A then wanted to search the Internet, looking for the demographics of her new town. She mentioned, off-hand, that she knew Buffy was hurting, but also that Buffy seemed to weather the pain of her separation from Angel.
In this instance, the therapist is able to help A grapple with her fears of separation and being alone by encouraging her association to Buffy's separation from Angel. Although these themes are not unique to Buffy the Vampire Slayer, the fact that both therapist and patient were aware of the show's developments presented the opportunity for therapeutic displacement and identification. Also, the supernatural circumstances that propelled Buffy's suffering helped A to convey the magnitude of her own powerful fears. As these fears were realized and endured in therapy, she was able to move forward with a more constructive approach to her impending life changes.
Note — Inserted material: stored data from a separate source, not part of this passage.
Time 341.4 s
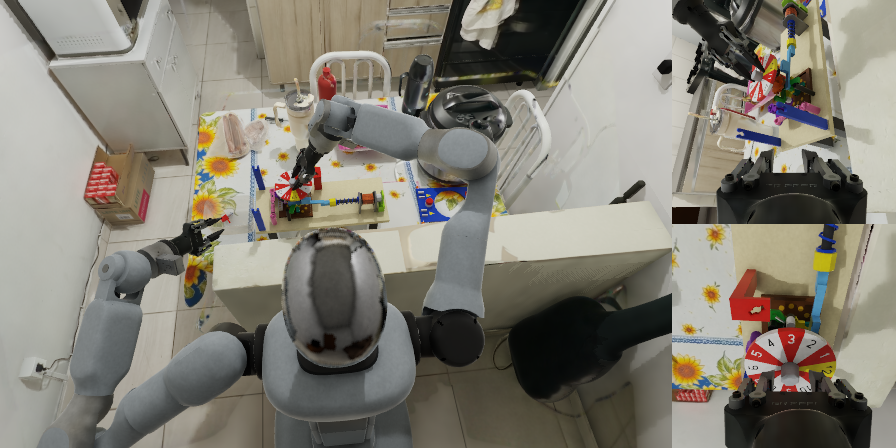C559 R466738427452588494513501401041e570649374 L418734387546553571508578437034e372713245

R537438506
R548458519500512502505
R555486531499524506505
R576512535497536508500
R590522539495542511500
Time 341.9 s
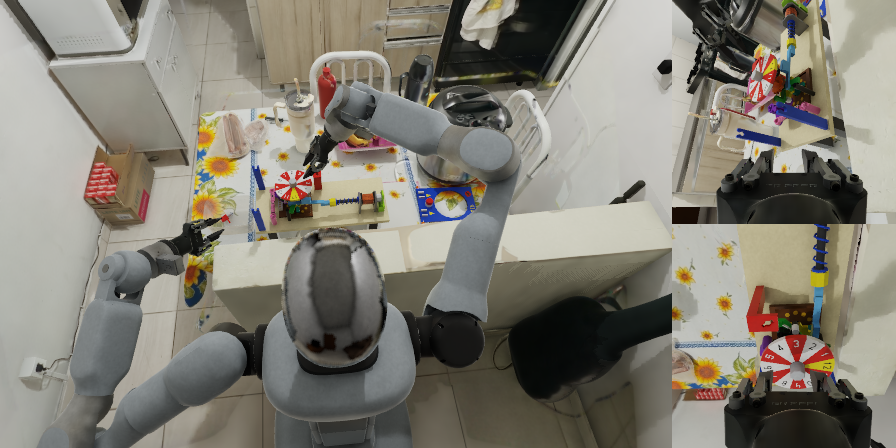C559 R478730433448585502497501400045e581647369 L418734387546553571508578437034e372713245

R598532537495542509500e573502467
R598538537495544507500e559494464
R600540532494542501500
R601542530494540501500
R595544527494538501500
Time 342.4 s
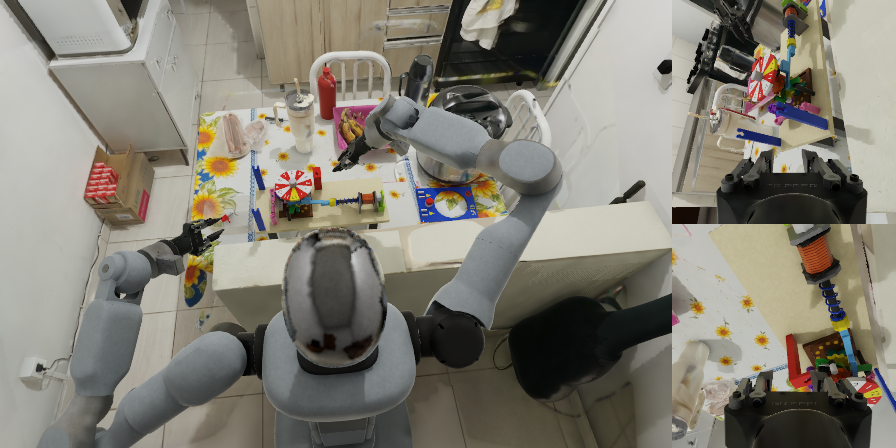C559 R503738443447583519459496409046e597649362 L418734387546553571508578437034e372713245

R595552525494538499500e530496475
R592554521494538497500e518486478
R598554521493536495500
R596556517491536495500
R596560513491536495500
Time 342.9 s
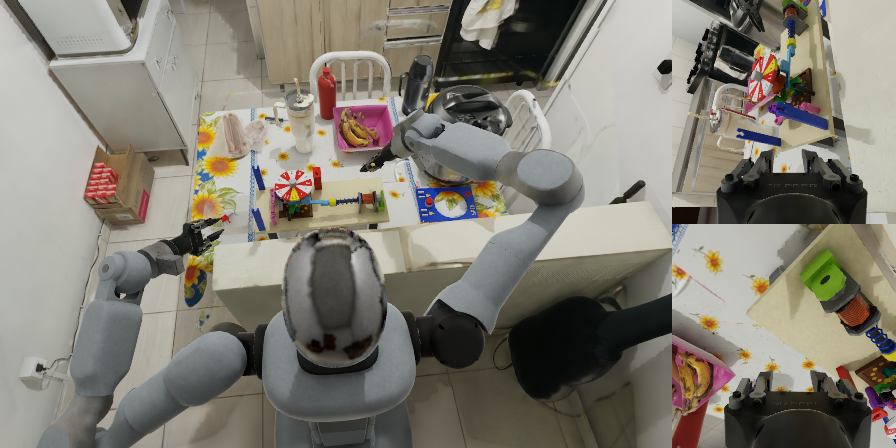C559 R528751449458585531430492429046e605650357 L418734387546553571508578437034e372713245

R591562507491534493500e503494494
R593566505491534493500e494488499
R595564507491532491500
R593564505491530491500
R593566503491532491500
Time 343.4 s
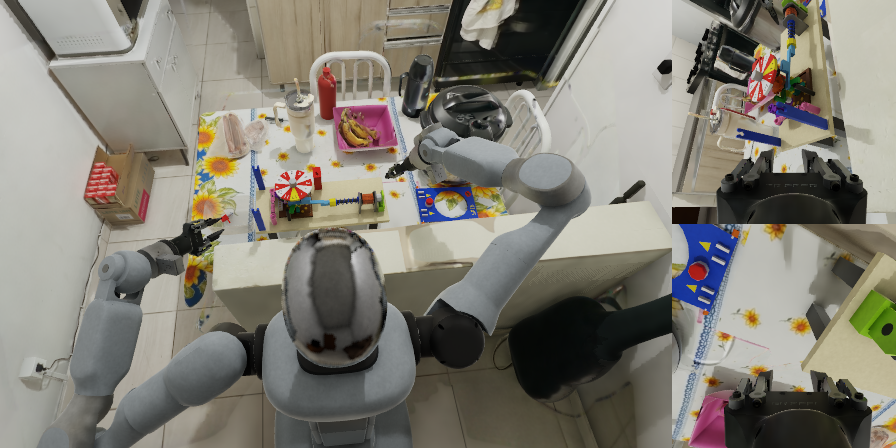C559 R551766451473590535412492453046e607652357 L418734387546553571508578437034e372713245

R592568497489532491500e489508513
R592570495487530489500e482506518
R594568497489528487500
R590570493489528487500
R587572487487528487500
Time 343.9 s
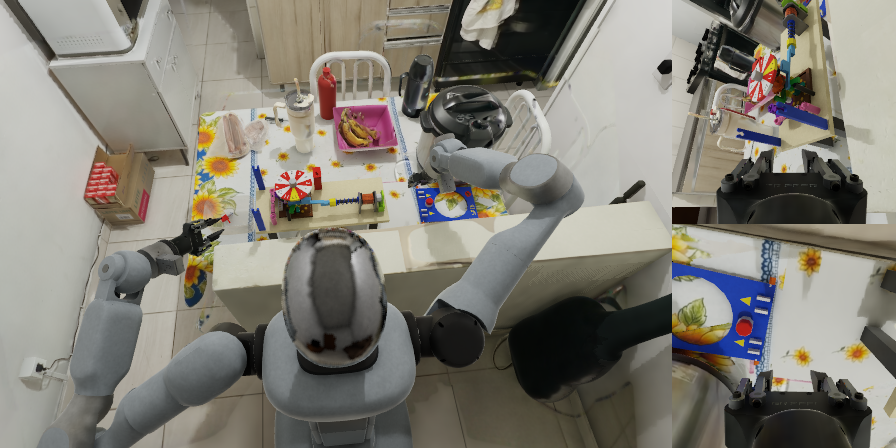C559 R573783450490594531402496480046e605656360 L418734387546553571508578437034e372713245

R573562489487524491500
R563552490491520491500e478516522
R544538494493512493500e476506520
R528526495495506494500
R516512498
B was an 11-year-old boy who was admitted to a psychiatric hospital after he became increasingly disorganized and psychotic in his foster home. A frequently neglected child, B was placed into social services custody while he was admitted, a familiar arrangement for him, but one that made him feel extremely sad and lonely. As he became more organized, he began to insist that he, like Buffy, was a vampire slayer. He was extremely familiar with Buffy the Vampire Slayer, and he mentioned that he was different from Buffy because he was male and because he was his own watcher. During therapy sessions, he was needy and frenetic, excited by the personal attention but perhaps overwhelmed by the intimacy of the engagement. In one session, he wanted to talk about Faith, another slayer who eventually betrays Buffy and turns evil and vindictive.
B: Remember, I'm a slayer, you know. I can take care of myself … And I hate Faith. She's so awful!
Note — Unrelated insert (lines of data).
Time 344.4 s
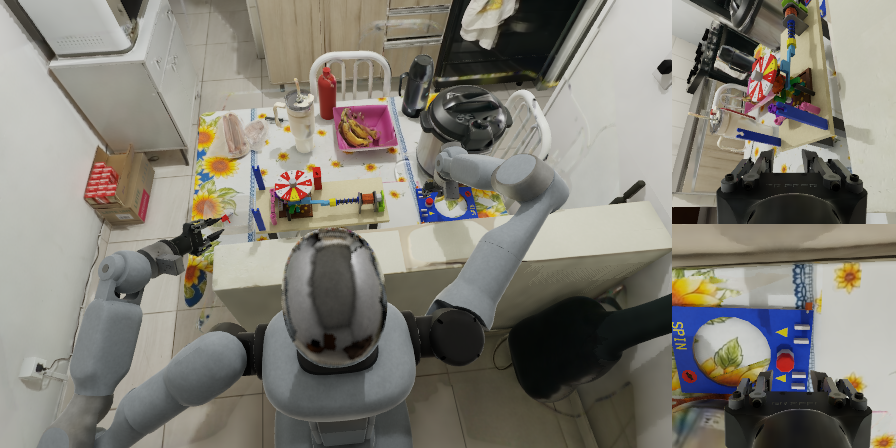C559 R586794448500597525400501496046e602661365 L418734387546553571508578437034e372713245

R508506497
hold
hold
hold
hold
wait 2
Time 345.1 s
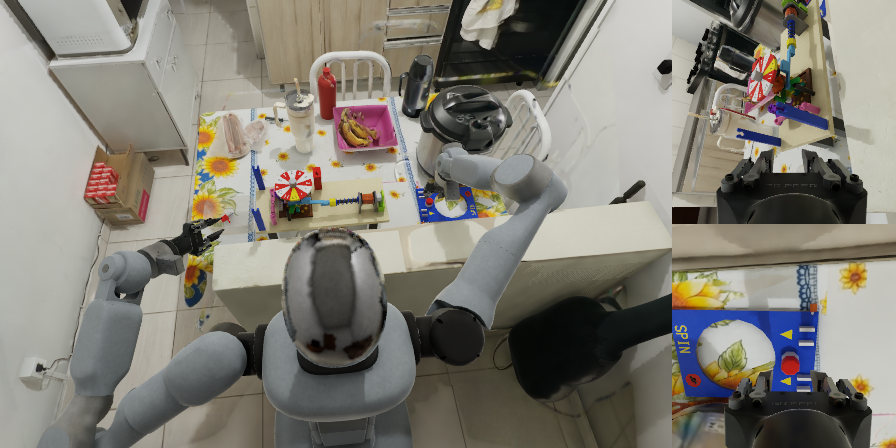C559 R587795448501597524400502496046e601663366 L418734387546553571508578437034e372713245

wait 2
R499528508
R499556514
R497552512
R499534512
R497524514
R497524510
Psychiatrist: What makes Faith so bad?
B: She was Buffy's friend and then she wasn't.
B then wanted to share a song that another patient had recently taught him. In the song, a worm eats first a shoe, then a dog, then a house. Eventually, the worm consumes so much that it pops and is destroyed. "Scary to be so hungry," the therapist noted, and B smiled and sat down.
B appears to look to the construct of the vampire as a means of identifying the intense rage that he experiences as his object hunger is continually unfulfilled. Importantly, B defends against these feelings by identifying with the slayer rather than the vampire, thus communicating to the therapist the extent to which his psychic hunger feels dangerous and out of control. His notion that he is his own watcher accentuates his experience that he is alone in a dangerous world. Nurturing caretakers have consistently failed him, leading him to conclude that protecting himself is the most effective method of avoiding painful disappointments. Hence his preoccupation with Faith's betrayal of Buffy, allowing him to displace his sadness and rage by focusing instead on Buffy's bewilderment and disappointment. As Faith's name suggests, it is the belief, the faith, that children will be cared for, that has been crushed by B's experience. From these observations, the therapist determined that B would not readily believe in the therapeutic intentions of the treatment team. Buffy the Vampire Slayer offered a world of displacement, creating the distance necessary for B to more comfortably express his anger and disillusionment and to have these feelings understood and unconditionally accepted by those attempting to help him.